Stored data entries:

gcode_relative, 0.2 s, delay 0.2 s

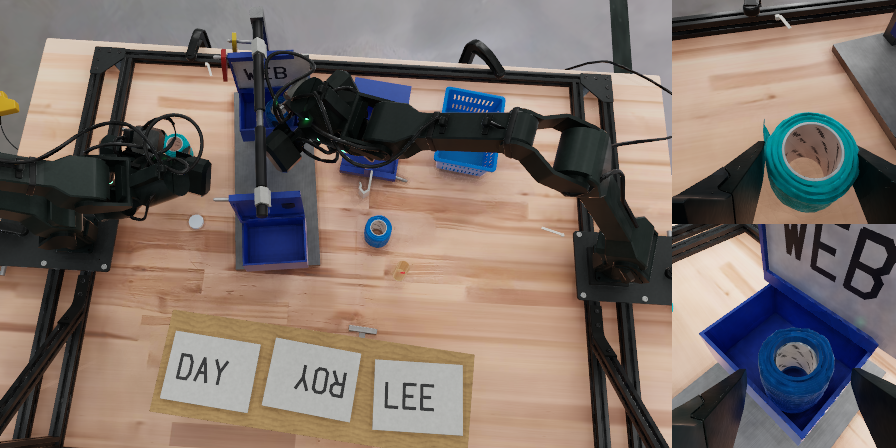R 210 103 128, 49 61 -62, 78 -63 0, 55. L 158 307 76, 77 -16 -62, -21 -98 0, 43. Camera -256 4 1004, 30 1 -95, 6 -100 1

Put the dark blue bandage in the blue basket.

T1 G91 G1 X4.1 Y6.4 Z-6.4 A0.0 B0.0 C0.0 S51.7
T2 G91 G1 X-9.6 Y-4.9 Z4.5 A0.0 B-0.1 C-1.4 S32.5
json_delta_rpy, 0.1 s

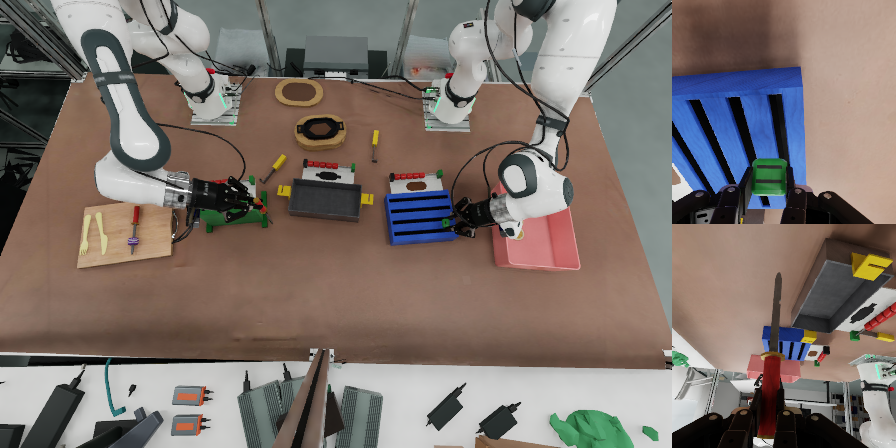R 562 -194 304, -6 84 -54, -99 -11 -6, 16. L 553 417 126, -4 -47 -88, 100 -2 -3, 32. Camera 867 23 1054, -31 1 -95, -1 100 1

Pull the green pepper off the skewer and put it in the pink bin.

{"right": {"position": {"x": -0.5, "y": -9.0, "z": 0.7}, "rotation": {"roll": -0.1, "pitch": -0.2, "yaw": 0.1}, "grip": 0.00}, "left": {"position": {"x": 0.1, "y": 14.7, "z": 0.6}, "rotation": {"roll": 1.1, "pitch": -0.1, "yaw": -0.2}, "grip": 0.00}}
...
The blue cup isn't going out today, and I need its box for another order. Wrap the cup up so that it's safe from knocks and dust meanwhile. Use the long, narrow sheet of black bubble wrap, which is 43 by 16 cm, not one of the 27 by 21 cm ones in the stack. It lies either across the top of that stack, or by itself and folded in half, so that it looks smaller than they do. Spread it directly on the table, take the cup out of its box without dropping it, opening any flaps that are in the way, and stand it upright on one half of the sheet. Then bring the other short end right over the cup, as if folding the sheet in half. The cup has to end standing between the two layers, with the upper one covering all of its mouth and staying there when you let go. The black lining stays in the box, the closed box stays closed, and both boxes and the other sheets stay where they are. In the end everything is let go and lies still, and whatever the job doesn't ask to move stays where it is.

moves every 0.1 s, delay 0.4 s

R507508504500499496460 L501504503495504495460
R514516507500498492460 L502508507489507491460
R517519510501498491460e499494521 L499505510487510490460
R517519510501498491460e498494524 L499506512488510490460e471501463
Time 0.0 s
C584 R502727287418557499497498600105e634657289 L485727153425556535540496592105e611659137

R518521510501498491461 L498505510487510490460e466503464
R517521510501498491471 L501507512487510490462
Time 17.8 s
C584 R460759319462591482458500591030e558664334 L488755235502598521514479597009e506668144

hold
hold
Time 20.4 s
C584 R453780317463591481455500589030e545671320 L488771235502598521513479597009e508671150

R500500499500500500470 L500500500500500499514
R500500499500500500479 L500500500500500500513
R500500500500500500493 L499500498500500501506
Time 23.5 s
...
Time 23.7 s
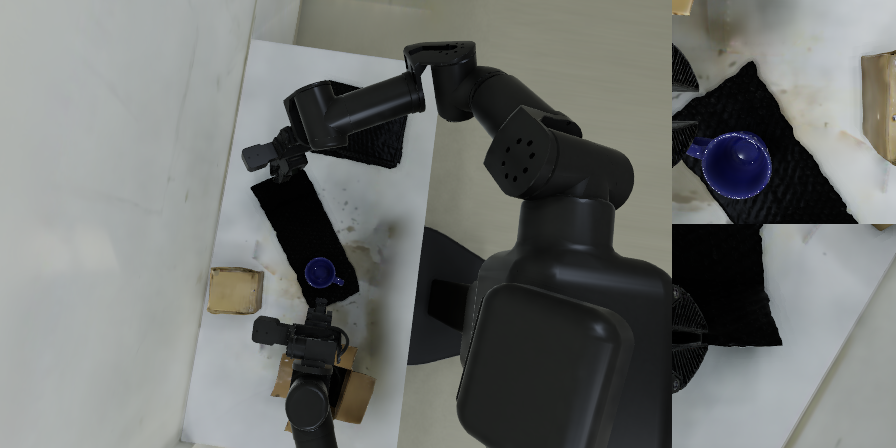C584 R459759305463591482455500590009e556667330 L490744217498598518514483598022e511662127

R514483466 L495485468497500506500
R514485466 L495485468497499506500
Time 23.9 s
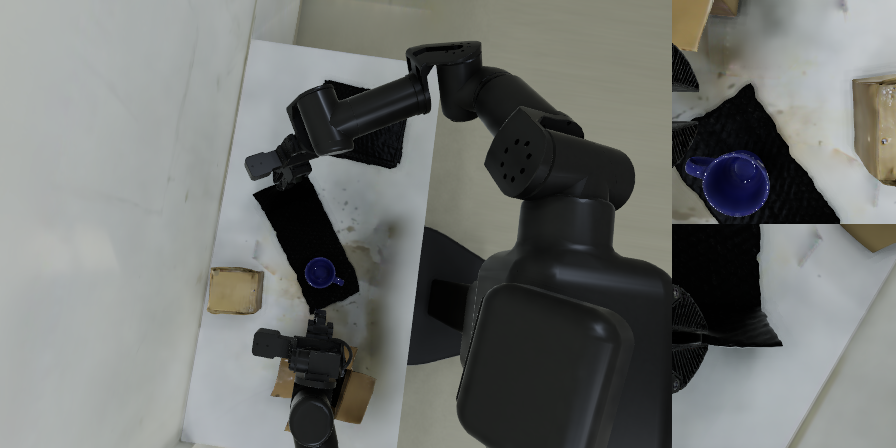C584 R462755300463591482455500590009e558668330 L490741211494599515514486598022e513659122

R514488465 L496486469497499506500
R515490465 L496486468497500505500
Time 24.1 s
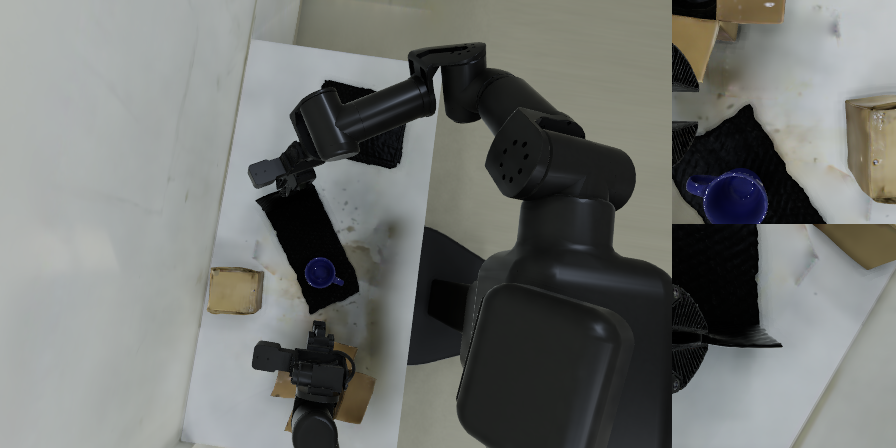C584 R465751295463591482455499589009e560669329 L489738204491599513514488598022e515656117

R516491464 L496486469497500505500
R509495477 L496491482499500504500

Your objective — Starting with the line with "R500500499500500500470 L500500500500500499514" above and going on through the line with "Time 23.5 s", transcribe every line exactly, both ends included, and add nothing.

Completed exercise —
R500500499500500500470 L500500500500500499514
R500500499500500500479 L500500500500500500513
R500500500500500500493 L499500498500500501506
Time 23.5 s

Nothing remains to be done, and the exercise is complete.